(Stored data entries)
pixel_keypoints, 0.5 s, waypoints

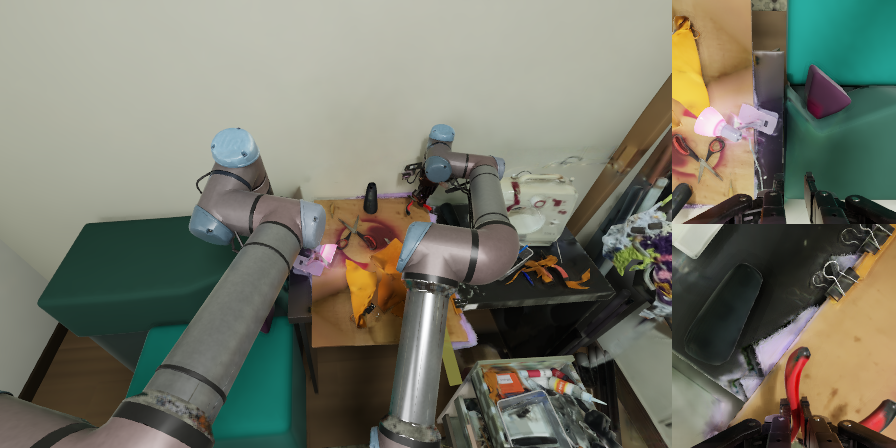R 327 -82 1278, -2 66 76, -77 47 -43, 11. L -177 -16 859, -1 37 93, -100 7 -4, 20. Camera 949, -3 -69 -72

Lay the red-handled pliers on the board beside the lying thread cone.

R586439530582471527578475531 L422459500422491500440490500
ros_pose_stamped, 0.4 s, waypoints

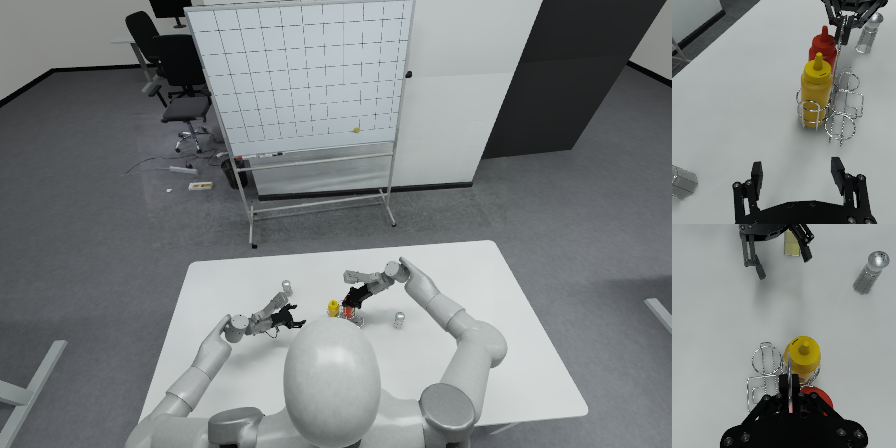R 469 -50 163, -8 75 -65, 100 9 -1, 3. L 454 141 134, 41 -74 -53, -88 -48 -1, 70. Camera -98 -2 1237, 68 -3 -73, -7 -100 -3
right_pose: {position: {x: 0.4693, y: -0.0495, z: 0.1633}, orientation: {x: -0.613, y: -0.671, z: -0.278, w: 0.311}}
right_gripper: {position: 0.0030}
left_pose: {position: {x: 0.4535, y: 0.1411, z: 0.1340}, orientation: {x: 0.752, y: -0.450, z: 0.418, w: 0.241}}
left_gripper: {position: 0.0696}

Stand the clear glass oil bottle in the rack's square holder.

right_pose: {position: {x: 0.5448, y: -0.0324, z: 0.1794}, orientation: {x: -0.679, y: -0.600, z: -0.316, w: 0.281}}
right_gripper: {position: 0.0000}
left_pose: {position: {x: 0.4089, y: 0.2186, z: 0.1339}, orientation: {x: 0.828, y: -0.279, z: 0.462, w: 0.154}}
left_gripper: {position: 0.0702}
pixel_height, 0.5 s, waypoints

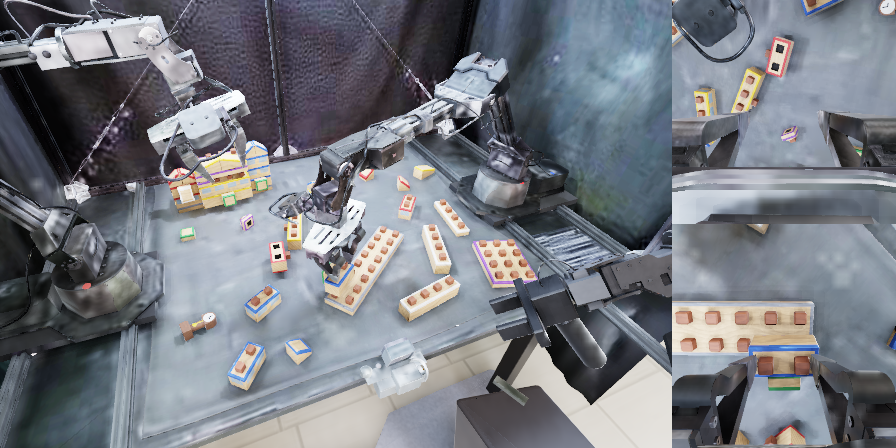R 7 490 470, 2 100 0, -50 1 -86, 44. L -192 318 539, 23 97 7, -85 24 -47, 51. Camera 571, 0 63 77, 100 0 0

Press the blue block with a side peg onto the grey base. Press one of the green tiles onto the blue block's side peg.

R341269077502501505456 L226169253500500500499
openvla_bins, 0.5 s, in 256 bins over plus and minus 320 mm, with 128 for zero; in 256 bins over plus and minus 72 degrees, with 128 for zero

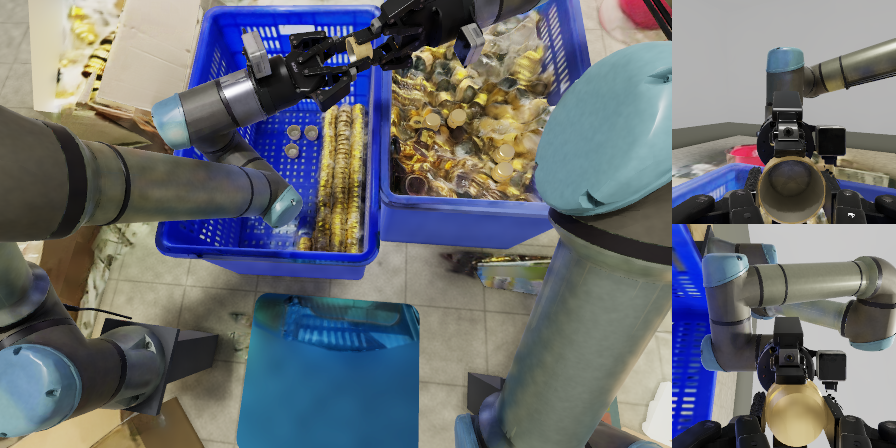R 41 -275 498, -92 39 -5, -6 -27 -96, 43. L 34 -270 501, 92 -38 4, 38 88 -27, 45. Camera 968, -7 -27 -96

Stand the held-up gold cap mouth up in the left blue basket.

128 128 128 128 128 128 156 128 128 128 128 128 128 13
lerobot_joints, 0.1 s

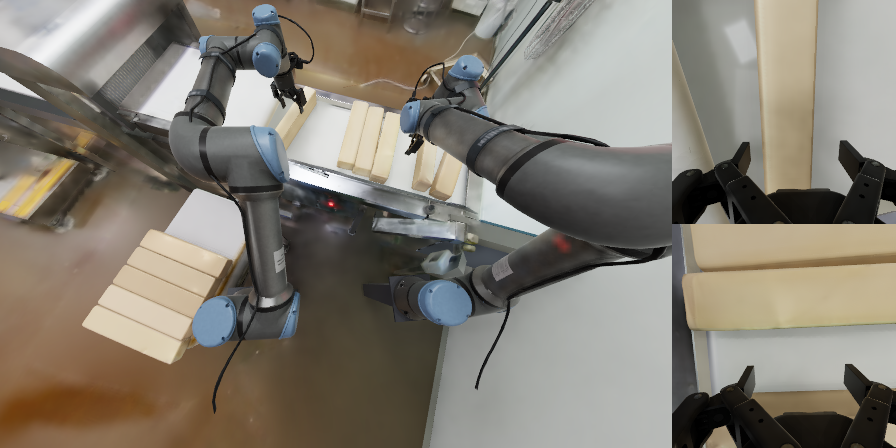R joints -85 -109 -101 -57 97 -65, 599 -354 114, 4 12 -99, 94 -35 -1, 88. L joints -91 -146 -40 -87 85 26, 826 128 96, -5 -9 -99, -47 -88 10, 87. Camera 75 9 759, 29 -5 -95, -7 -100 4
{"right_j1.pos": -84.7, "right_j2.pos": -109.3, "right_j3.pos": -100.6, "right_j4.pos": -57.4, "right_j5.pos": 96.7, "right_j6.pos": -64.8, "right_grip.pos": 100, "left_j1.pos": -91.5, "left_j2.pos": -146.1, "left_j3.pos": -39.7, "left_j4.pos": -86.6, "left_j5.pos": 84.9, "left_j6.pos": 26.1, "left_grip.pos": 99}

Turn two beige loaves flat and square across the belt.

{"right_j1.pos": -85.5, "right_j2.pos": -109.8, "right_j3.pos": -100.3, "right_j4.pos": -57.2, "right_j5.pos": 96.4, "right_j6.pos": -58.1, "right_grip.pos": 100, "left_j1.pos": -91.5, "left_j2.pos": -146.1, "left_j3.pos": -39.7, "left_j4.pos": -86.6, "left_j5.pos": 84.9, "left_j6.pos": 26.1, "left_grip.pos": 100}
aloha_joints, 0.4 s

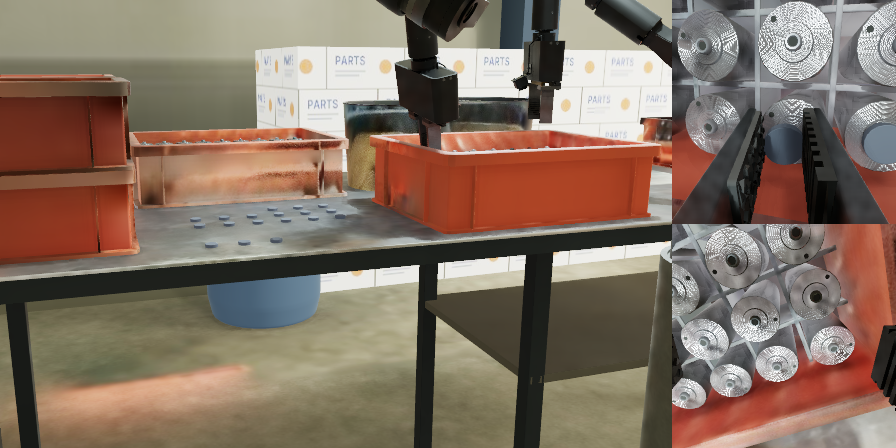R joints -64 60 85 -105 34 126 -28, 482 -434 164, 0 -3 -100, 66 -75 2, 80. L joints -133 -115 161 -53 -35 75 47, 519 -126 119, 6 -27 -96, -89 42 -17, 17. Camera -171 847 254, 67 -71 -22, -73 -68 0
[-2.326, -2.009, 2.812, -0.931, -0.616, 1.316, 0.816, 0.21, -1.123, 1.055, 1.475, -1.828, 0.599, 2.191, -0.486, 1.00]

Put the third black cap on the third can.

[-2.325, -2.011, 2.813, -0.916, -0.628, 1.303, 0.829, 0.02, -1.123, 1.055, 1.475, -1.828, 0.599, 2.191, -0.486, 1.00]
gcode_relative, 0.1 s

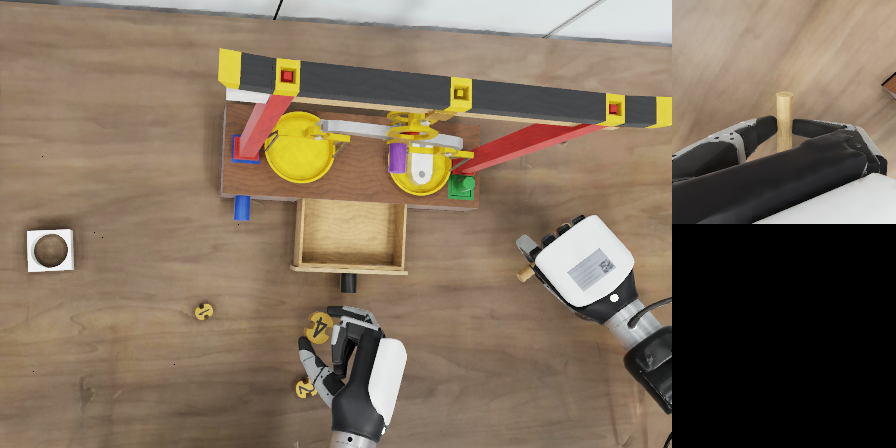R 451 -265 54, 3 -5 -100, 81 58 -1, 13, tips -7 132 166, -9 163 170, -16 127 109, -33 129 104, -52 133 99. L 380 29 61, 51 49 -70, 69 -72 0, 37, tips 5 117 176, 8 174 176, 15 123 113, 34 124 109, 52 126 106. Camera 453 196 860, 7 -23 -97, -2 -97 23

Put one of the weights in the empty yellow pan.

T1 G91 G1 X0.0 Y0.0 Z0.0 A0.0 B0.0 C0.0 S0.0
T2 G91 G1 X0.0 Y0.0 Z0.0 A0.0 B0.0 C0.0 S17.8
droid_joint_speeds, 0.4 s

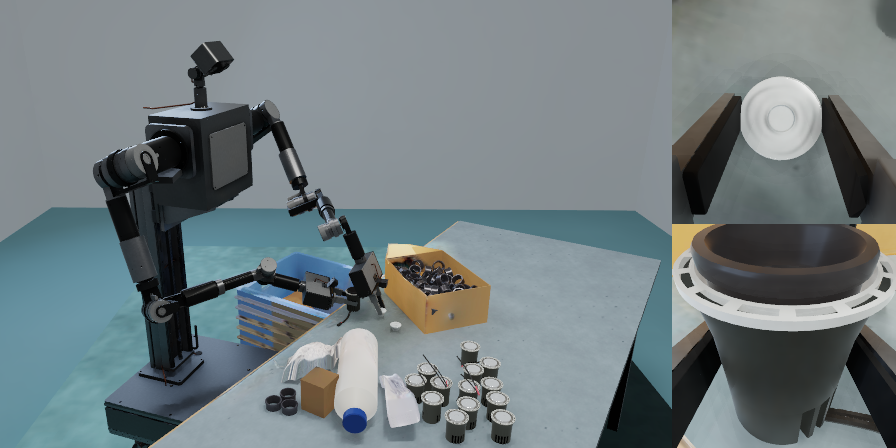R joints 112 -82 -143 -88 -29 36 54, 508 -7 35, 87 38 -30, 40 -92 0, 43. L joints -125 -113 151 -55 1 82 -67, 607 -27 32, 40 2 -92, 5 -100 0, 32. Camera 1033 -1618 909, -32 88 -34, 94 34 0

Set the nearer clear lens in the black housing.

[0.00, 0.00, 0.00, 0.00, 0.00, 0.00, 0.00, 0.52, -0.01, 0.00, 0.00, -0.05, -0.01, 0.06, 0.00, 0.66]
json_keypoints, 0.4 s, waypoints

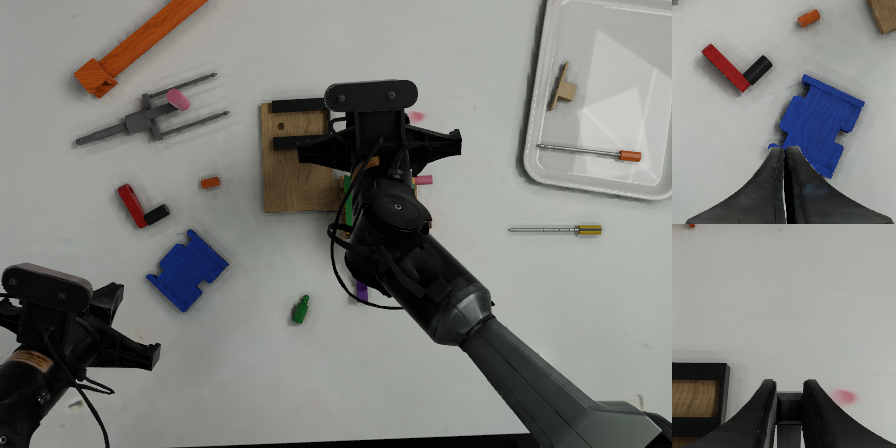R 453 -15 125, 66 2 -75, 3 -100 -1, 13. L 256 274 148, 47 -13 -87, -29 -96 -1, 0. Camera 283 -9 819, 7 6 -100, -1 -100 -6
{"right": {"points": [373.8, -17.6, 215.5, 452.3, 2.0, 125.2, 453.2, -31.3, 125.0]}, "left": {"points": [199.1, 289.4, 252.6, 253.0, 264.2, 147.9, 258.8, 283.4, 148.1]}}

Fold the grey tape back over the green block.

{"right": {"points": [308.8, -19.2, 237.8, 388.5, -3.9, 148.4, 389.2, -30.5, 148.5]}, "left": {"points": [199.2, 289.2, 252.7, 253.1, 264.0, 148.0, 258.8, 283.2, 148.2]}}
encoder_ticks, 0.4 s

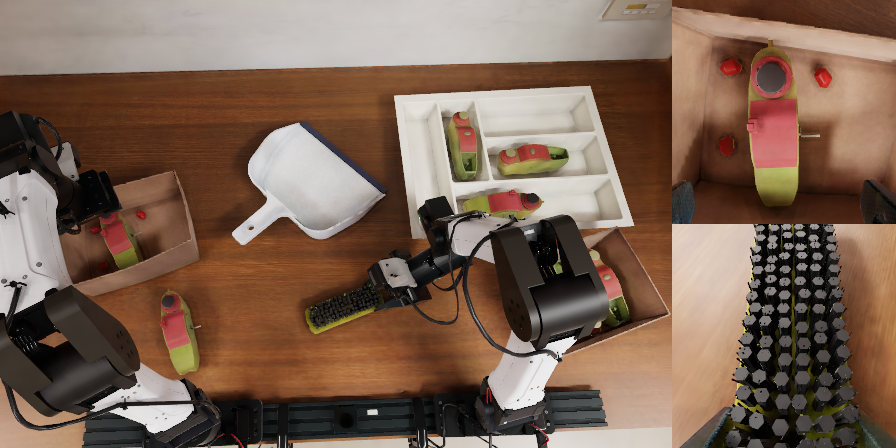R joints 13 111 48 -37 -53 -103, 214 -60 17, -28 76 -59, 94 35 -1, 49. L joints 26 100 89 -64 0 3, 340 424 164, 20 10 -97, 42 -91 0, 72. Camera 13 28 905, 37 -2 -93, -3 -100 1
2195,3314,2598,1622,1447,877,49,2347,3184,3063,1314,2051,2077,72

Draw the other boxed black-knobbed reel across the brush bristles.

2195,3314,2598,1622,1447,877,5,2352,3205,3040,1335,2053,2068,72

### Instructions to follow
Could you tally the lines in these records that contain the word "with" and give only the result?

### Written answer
2